Pulse-amplitude modulation (PAM), is a form of signal modulation where the message information is encoded in the amplitude of a series of signal pulses. It is an analog pulse modulation scheme in which the amplitudes of a train of carrier pulses are varied according to the sample value of the message signal.
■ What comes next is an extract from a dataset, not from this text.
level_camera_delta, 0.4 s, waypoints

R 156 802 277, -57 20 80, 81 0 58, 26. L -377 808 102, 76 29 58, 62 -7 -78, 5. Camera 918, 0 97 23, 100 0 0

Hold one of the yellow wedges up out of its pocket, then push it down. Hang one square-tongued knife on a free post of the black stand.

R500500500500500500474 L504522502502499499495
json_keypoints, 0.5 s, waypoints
Demodulation is performed by detecting the amplitude level of the carrier at every symbol period.


There are two types of pulse amplitude modulation:

  1. Single polarity PAM: In this a suitable fixed DC bias is added to the signal to ensure that all the pulses are positive.
  2. Double polarity PAM: In this the pulses are both positive and negative.

Pulse-amplitude modulation is widely used in modulating signal transmission of digital data, with non-baseband applications having been largely replaced by pulse-code modulation, and, more recently, by pulse-position modulation.
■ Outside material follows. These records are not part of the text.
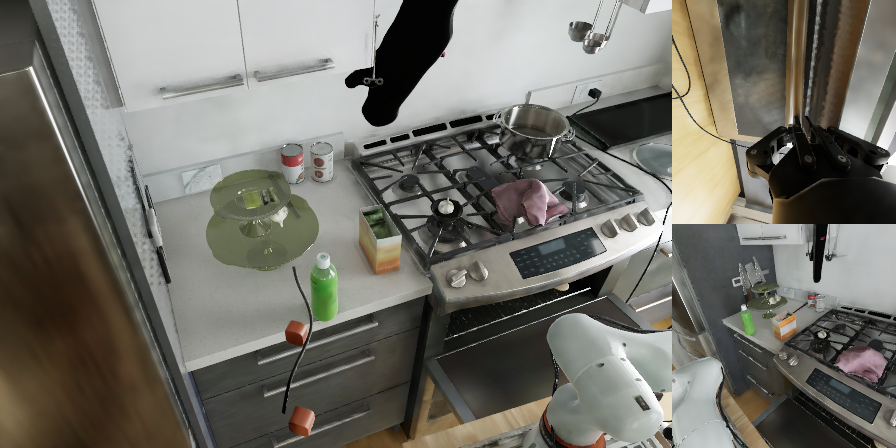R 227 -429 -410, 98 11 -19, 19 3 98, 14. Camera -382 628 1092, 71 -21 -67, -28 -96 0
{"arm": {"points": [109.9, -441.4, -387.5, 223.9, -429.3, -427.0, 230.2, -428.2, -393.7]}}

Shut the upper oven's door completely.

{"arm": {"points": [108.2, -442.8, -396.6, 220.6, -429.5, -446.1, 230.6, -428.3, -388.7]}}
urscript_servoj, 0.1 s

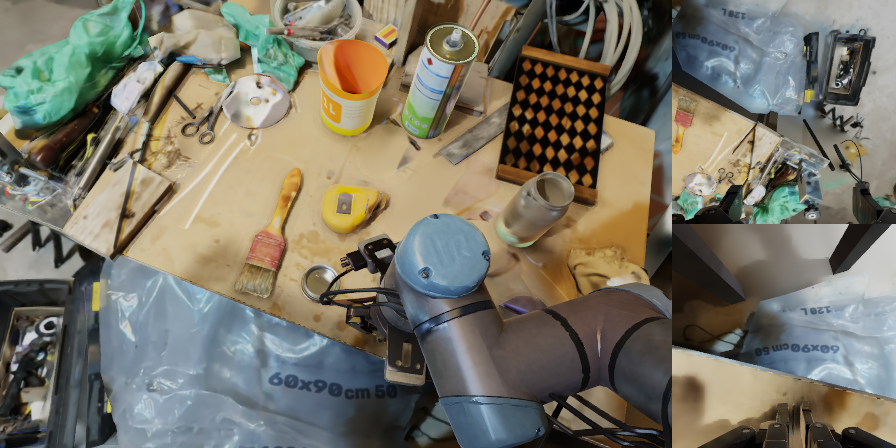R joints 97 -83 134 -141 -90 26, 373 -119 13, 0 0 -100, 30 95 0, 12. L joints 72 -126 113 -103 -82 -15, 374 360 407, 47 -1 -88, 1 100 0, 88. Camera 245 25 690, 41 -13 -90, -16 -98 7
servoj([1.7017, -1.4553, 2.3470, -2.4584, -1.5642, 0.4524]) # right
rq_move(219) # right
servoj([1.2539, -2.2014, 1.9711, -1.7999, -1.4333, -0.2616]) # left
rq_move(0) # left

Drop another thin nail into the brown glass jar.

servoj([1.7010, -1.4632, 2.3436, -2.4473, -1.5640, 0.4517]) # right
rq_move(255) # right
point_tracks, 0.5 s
In particular, all telephone modems faster than 300 bit/s use quadrature amplitude modulation (QAM). (QAM uses a two-dimensional constellation).

The number of possible pulse amplitudes in analog PAM is theoretically infinite. Digital PAM reduces the number of pulse amplitudes to some power of two. For example, in 4-level PAM there are 2^2 possible discrete pulse amplitudes; in 8-level PAM there are 2^3 possible discrete pulse amplitudes; and in 16-level PAM there are 2^4 possible discrete pulse amplitudes.

Use in Ethernet[edit]

Some versions of the Ethernet communication standard are an example of PAM usage. In particular, the Fast Ethernet 100BASE-T2 medium (now defunct), running at 100 Mbit/s, uses five-level PAM modulation (PAM-5) running at 25 million pulses per second over two wire pairs. A special technique is used to reduce inter-symbol interference between the unshielded pairs.[citation needed] Current 100 Mbit/s networking technology is 100BASE-TX, which delivers 100 Mbit/s in each direction over a single twisted pair – one for each direction. The gigabit Ethernet 1000BASE-T medium uses four pairs of wire each running at 125 million pulses per second to achieve 1000 Mbit/s data rates, still utilizing PAM-5 for each pair.
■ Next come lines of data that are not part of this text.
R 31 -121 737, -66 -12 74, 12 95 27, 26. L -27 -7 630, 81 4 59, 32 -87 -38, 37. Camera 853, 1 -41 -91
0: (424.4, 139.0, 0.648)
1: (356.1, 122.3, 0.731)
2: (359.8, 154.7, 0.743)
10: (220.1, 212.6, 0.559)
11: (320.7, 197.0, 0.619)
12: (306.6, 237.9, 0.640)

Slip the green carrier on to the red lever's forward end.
The IEEE 802.3an standard defines the wire-level modulation for 10GBASE-T as a Tomlinson-Harashima Precoded (THP) version of pulse-amplitude modulation with 16 discrete levels (PAM-16), encoded in a two-dimensional checkerboard pattern known as DSQ128. Several proposals were considered for wire-level modulation, including PAM with 12 discrete levels (PAM-12), ten levels (PAM-10), or eight levels (PAM-8), both with and without Tomlinson-Harashima Precoding (THP).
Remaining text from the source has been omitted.